Functions in C | Types of functions | My CS Tutorial

Functions in c programming language

C language functions and types of functions.

A function is a group of statements that together perform a task. Every C
program has at least one function, which is main(), and all the most trivial
programs can define additional functions.
You can divide up your code into separate functions. How you divide up your
code among different functions is up to you, but logically the division is such
that each function performs a specific task.



A function declaration tells the compiler about a function's name, return type,
and parameters. A function definition provides the actual body of the function.
The C standard library provides numerous built-in functions that your program
can call.

For example, strcat() to concatenate two strings, memcpy() to copy
one memory location to another location, and many more functions.
A function can also be referred as a method or a sub-routine or a procedure, etc.


Defining a Function

The general form of a function definition in C programming language is as
follows:

return_type function_name( parameter list )
{
 body of the function
}

A function definition in C
programming consists of a function header and a
function body. Here are all the parts of a function:

 Return Type   -     A function may return a value. The return_type is the
data type of the value the function returns. Some functions perform the
desired operations without returning a value. In this case, the return_type
is the keyword void.

 Function Name    -     This is the actual name of the function. The function
name and the parameter list together constitute the function signature.

 Parameters    -    A parameter is like a placeholder. When a function is
invoked, you pass a value to the parameter. This value is referred to as
actual parameter or argument. The parameter list refers to the type,
order, and number of the parameters of a function. Parameters are
optional; that is, a function may contain no parameters.

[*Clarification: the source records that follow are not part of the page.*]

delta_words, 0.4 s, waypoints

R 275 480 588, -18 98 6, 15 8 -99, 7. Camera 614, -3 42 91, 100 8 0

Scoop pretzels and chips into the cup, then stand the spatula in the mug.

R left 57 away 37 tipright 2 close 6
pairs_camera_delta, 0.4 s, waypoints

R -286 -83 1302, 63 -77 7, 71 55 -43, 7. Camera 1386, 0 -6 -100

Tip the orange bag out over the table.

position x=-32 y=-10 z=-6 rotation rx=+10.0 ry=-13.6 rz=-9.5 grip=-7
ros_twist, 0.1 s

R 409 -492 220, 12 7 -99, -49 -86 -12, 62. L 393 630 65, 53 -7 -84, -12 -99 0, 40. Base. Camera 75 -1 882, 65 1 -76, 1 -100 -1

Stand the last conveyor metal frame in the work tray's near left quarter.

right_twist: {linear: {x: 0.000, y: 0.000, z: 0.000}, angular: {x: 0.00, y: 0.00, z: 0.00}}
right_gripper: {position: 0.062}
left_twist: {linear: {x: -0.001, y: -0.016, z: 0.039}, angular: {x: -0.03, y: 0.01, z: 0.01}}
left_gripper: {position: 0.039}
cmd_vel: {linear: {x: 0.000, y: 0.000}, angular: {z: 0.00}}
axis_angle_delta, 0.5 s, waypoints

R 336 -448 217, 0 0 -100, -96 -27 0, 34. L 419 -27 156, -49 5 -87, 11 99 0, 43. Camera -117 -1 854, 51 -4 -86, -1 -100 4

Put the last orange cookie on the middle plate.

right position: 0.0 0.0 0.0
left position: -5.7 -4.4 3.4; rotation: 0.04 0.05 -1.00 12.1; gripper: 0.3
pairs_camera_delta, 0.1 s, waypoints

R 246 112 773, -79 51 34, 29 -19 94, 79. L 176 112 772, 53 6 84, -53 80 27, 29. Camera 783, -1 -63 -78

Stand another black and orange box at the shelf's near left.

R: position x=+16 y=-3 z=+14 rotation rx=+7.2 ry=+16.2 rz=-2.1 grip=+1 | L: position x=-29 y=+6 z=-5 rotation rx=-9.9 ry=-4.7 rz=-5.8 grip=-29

 Function Body: The function body contains a collection of statements
that define what the function does.

Example:

Given below is the source code for a function called max(). This function takes
two parameters num1 and num2 and returns the maximum value between the
two:

/* function returning the max between two numbers */
int max(int num1, int num2)
{
 /* local variable declaration */
 int result;
 if (num1 > num2)
 result = num1;
 else
 result = num2;
 return result;
}

Function Declarations


A function declaration tells the compiler about a function name and how to call
the function. The actual body of the function can be defined separately.
A function declaration has the following parts:
return_type function_name( parameter list );
For the above defined function max(),the function declaration is as follows:
int max(int num1, int num2);
Parameter names are not important in function declaration, only their type is
required, so the following is also a valid declaration:

int max(int, int);

Function declaration is required when you define a function in one source file
and you call that function in another file. In such case, you should declare the
function at the top of the file calling the function.

Calling a Function



While creating a C function, you give a definition of what the function has to do.
To use a function, you will have to call that function to perform the defined task.
When a program calls a function, the program control is transferred to the called
function. A called function performs a defined task and when its return
statement is executed or when its function-ending closing brace is reached, it
returns the program control back to the main program.
To call a function, you simply need to pass the required parameters along with
the function name, and if the function returns a value, then you can store the
returned value. For example:

#include <stdio.h>
/* function declaration */
int max(int num1, int num2);
int main ()
{
 /* local variable definition */
 int a = 100;
 int b = 200;
 int ret;
 /* calling a function to get max value */
 ret = max(a, b);
 printf( "Max value is : %d\n", ret );
 return 0;
}
/* function returning the max between two numbers */
int max(int num1, int num2)
{
 /* local variable declaration */
 int result;
if (num1 > num2)
 result = num1;
 else
 result = num2;
 return result;
}


We have kept max()along with main() and compiled the source code. While
running the final executable, it would produce the following result:
Max value is : 200


Function Arguments



If a function is to use arguments, it must declare variables that accept the
values of the arguments. These variables are called the formal parameters of
the function.
Formal parameters behave like other local variables inside the function and are
created upon entry into the function and destroyed upon exit.
While calling a function, there are two ways in which arguments can be passed
to a function:


Call Type and Description



Call by value  :-  This method copies the actual value of an argument
into the formal parameter of the function. In this case,
changes made to the parameter inside the function
have no effect on the argument.

Call by reference   :-   This method copies the address of an argument into
the formal parameter. Inside the function, the address
is used to access the actual argument used in the call.
This means that changes made to the parameter affect
the argument.


Call by Value


The call by value method of passing arguments to a function copies the actual
value of an argument into the formal parameter of the function. In this case,
changes made to the parameter inside the function have no effect on the
argument.
By default, C programming uses call by value to pass arguments. In general, it
means the code within a function cannot alter the arguments used to call the
function. Consider the function swap() definition as follows.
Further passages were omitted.